Two Dutch teenagers arrested for attempting to spy on Europol for Russia

Teens found using WiFi sniffer device near Europol and Eurojust HQ

Two 17-year-old Dutch boys have been arrested for allegedly attempting to spy on Europol on behalf of Russian interests.

The teenagers, who were reportedly recruited via the encrypted messaging platform Telegram, were apprehended by Dutch authorities on 21 September, following a tip-off from the General Intelligence and Security Service (AIVD), the Netherlands’ primary intelligence agency.

According to a report by De Telegraaf, the teens were found using a WiFi sniffer device in areas near the Europol and Eurojust headquarters, as well as the Canadian embassy in The Hague.

WiFi sniffer devices can detect and intercept wireless network traffic and are a common tool used in the early stages of cyberattacks.

One of the boys was arrested at his family home while finishing his homework, according to sources cited by De Telegraaf. His parents were reportedly unaware of their son’s involvement in any illegal activity.

“We raise our children to prepare them for dangers in life: smoking, vaping, alcohol, and drugs. But not for something like this. Who would ever consider this a risk?” said the boy’s father.

The boys appeared before a judge on Thursday. One was remanded in custody, while the other was released under strict home supervision until a further court hearing scheduled within the next two weeks.

A Europol spokesperson said there is no evidence to suggest the agency’s systems were compromised.

“We are in close contact with the Dutch authorities regarding this case. Europol has a robust security infrastructure in place, and there is no indication that our systems have been compromised,” the spokesperson said.

The teens’ method of operation mirrors tactics used in previous Russian-backed cyber campaigns.

A 2024 report from US cybersecurity firm Volexity detailed how Russian state-sponsored hackers, known as APT28, used nearby WiFi networks to infiltrate the systems of a US enterprise in a technique called the “nearest neighbor attack.”

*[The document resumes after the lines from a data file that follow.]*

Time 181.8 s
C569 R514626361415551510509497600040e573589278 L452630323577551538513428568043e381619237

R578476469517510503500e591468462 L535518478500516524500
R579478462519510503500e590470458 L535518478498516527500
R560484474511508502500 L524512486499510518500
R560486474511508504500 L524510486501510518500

The case highlights a worrying trend of younger individuals being recruited for espionage and cyber operations in Europe.

While past incidents in Germany involved young people paid to carry out acts of sabotage and vandalism on critical infrastructure, this marks a significant escalation into digital surveillance against major international institutions.

The teenagers involved in this case were described as computer-savvy and fascinated by hacking, with one holding a part-time job at a supermarket.

The arrests come just months after Europol led a multinational crackdown on the pro-Russian cyber gang NoName057(16) in July. The operation, dubbed Operation Eastwood, resulted in the arrest of two suspects, the issuing of seven arrest warrants, and the seizure of 100 servers linked to widespread DDoS attacks across Europe.

More than 1,000 individuals connected to the group’s activity were formally notified of their legal liability.

Europol estimates that more than 4,000 individuals were actively engaged in NoName057(16)’s campaigns, making it one of the largest ideologically motivated cybercrime collectives in Europe.

The Europol case is not an isolated event. In 2024, authorities in the US and Germany collaborated to take down Hydra, a massive darknet marketplace with Russian ties.

Dutch authorities have not yet released the identities of the arrested teens due to their age, and both are expected to face serious charges under national security and espionage laws.